Zawodnik ustalił z zespołem warunki 4-letniego kontrakty za 176,3 miliona dolarów. Ostatni rok tego kontraktu jest opcją zawodnika, więc w 2024 Kawhi Leonard może ponownie trafić na rynek wolnych agentów. Wcześniej zrezygnował z opcji za 36 milionów dolarów, by związać się zupełnie nową umową. Mógł poczekać rok i związać się z LAC 5-letnim maksymalnym przedłużeniem za 235 milionów dolarów, ale nie chciał czekać.
Los Angeles Clippers nie mieli stuprocentowej pewności, że Leonard zaakceptuje ich propozycję. O jego dostępność pytali m.in.
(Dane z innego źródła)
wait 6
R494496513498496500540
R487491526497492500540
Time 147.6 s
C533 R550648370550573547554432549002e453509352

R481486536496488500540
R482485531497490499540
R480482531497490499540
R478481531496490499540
Dallas Mavericks. Koniec końców gracz postanowił zostać blisko domu i zaufać temu, co z Clippers buduje właściciel Steve Ballmer oraz trener Tyronn Lue. Kilka tygodni temu Leonard przeszedł operację częściowo zerwanego więzadła w kolanie. Opuści znacząca część sezonu 2021/22, a niewykluczone, że nie wróci w ogóle.
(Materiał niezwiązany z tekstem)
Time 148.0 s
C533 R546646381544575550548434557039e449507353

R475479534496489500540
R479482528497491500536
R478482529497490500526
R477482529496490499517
Wszystko zależy od tego, jak postępować będzie rehabilitacja zawodnika. Clippers – wiedząc, że mają go pod kontraktem – na pewno nie będą ryzykować zdrowiem gracza.Wychowanek San Diego State w 52 meczach minionego sezonu regularnego zdobywał dla Clippers średnio 24,8 punktu, 6,5 zbiórki i 5,2 asysty trafiając 51,2 FG% oraz 39,8 3PT%. Przed nim żmudny proces rehabilitacji.
Za wyniki Clippers w kolejnych rozgrywkach będą odpowiadać m.in. Paul George oraz Reggie Jackson. Ten drugi związał się z zespołem nowym kontraktem. Wracają także Nicolas Batum oraz Serge Ibaka, a dołączy do zespołu Justise Winslow. Dla Clippers cele się nie zmieniają. Bez względu na to, czy Kawhi wróci w trakcie kolejnych rozgrywek, czy nie – zespół ma walczyć o mistrzostwo NBA.